ソウル中央地検は黄元社長が「大庄洞事業の公募指針書を決裁したことはない」という趣旨の主張を行っていることについても、「(公募指針書が)偽造だったと見るに足りる証拠はない」とした。
これについて、検察周辺からは「重要証拠である録音記録があるにもかかわらず、『上部』全てに免罪符を与え、亡くなったユ・ハンギ氏の単独行動だという結論を下したものだ」とする批判が出ている。

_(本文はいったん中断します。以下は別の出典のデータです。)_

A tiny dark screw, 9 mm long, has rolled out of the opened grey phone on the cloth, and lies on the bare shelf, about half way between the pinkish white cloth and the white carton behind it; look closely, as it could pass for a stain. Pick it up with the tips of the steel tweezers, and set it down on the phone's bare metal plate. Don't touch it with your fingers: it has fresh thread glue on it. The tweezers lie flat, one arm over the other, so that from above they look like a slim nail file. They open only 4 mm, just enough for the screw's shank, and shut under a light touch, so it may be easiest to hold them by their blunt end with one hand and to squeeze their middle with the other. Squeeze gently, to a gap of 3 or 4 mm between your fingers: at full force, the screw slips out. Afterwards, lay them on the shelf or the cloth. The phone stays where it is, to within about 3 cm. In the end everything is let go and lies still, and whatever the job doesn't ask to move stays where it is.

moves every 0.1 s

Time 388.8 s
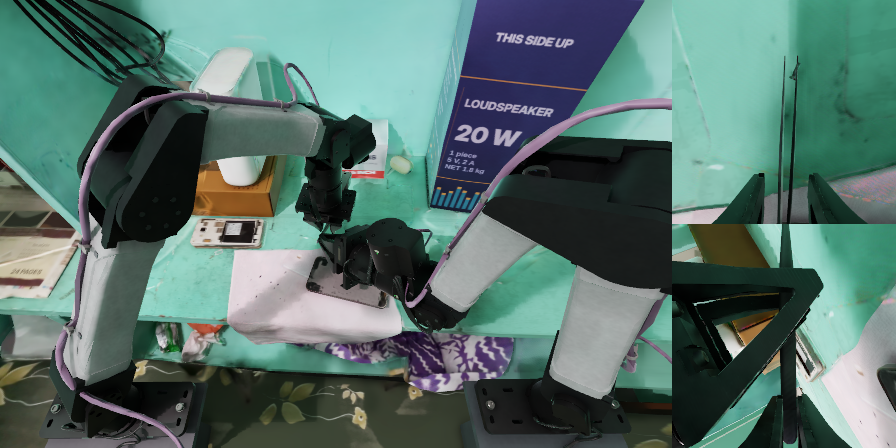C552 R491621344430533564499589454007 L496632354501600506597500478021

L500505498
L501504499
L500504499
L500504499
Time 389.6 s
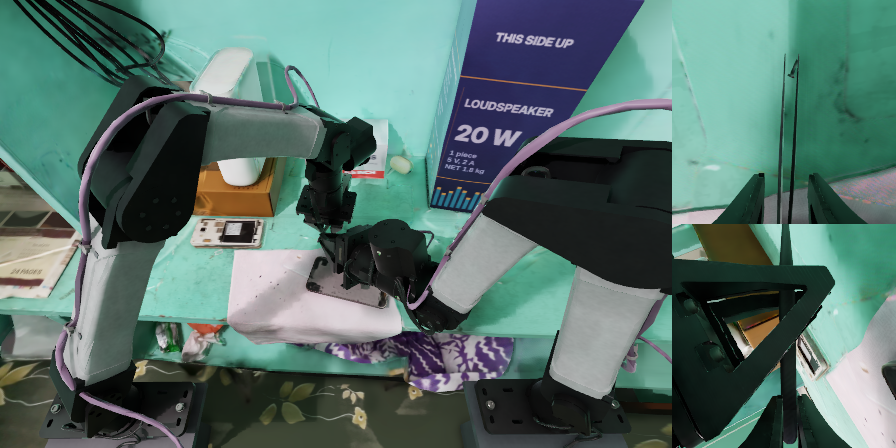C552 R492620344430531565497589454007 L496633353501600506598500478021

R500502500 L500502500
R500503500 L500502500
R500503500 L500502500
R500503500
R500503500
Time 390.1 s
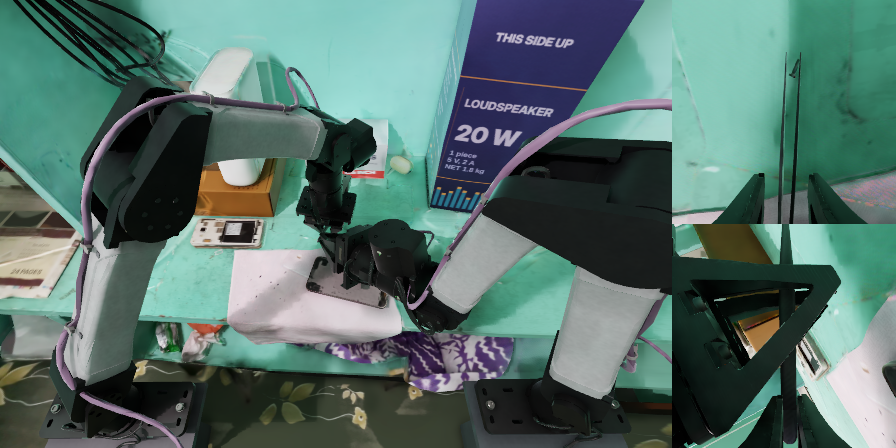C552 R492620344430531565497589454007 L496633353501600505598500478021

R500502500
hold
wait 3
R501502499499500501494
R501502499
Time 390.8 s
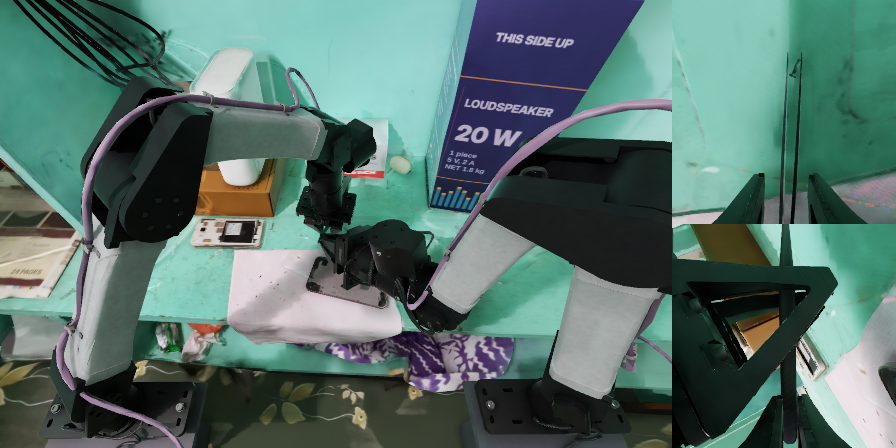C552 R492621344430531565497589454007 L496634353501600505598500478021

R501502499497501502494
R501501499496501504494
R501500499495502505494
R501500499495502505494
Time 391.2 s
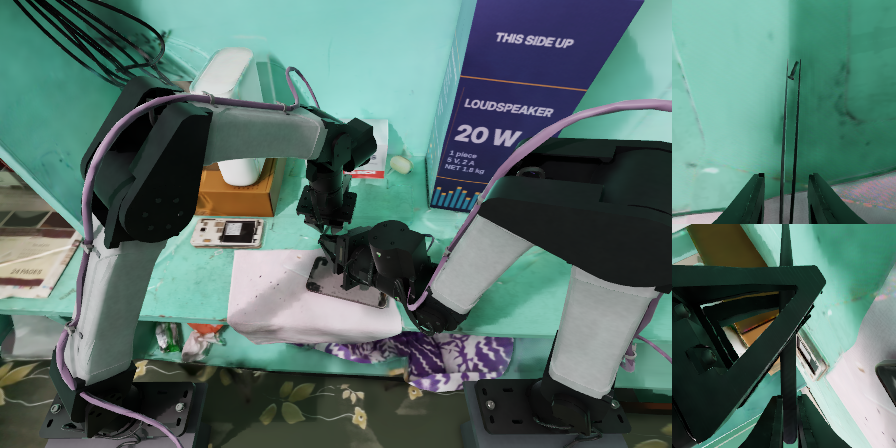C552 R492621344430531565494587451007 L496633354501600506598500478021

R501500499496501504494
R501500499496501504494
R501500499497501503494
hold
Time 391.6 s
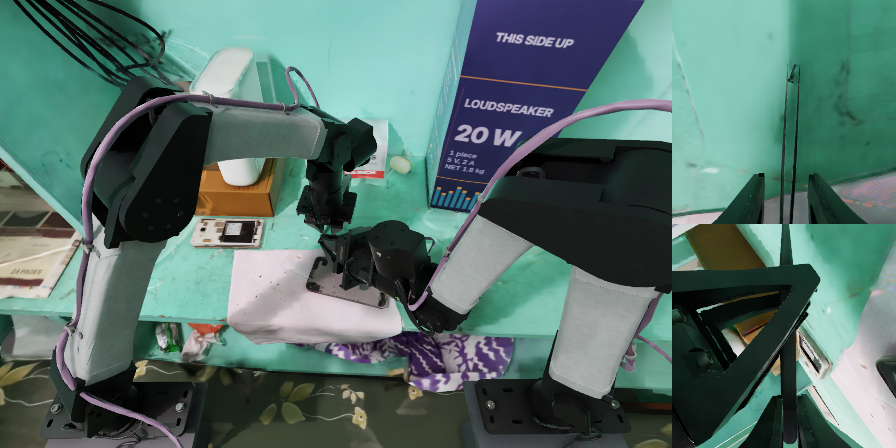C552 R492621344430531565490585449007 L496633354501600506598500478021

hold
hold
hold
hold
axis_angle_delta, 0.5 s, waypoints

実際に黄元社長とユ・ハンギ氏の会話記録には、ユ・ハンギ氏が「社長の命を受けてやったことではないですか。社長の言葉です。きょうでなければ(きょう辞表が提出されなければ)社長も私もひどい目に遭います」という発言で黄元社長に圧力をかける部分がある。また、黄元社長が「チョン室長とユ(・ドンギュ)本部長が君に(辞表提出要求を)押し付けているのか」と尋ねると、ユ・ハンギ氏は「そうなんです。ですから両方とも」と答えている。黄元社長は同日深夜に辞表を提出。1カ月後の15年3月に辞任し、ユ・ドンギュ氏が社長職務代行を務めた。
これについて、李在明氏は昨年10月、記者団に対し、「あの方が辞める際、退任のあいさつをしに来て、『なぜ辞めるのか』と思った。『(仕事が)合わなかったからなのか』と残念に思った記憶がある」と述べ、辞任圧力疑惑を否定した。
これまでソウル中央地検が与党の意向に沿った捜査を行ってきたという批判もある。李在明氏には書面を含め、いかなる方式の調べも行わなかった。李在明氏の「腹心」であるチョン・ジンサン氏に対する聴取は捜査開始から103日目の1月13日にひそかに出頭を求めただけだった。「被害者」である黄元社長の聴取は昨年10月31日が最後だった。
黄元社長は本紙の電話取材に対し、「承服できるはずがない。(検察が)ずっともみ消しを図り、こんな結論を下したわけだが、録音記録の内容だけでもまともに捜査していれば、こんな結果は出なかったはずだ」と述べた。法律専門家は最近大法院で有罪が確定した「環境部ブラックリスト事件」を挙げ、「味方ではない人物を不当に追い出す構造はほとんど同じだ。与野党の大統領候補によるテレビ討論会が開かれる日に『嫌疑なし』の処分を公表したことを見ても、中央地検が政治的な決定を下したものだ」と指摘した。
一方、この事件の職権乱用容疑の公訴時効は当初2月6日だったが、告発者である司法試験準備生会が先月、裁定申請を行い、時効が停止している。裁定申請は検察ではなく裁判所に起訴の是非を判断するよう求める制度だ。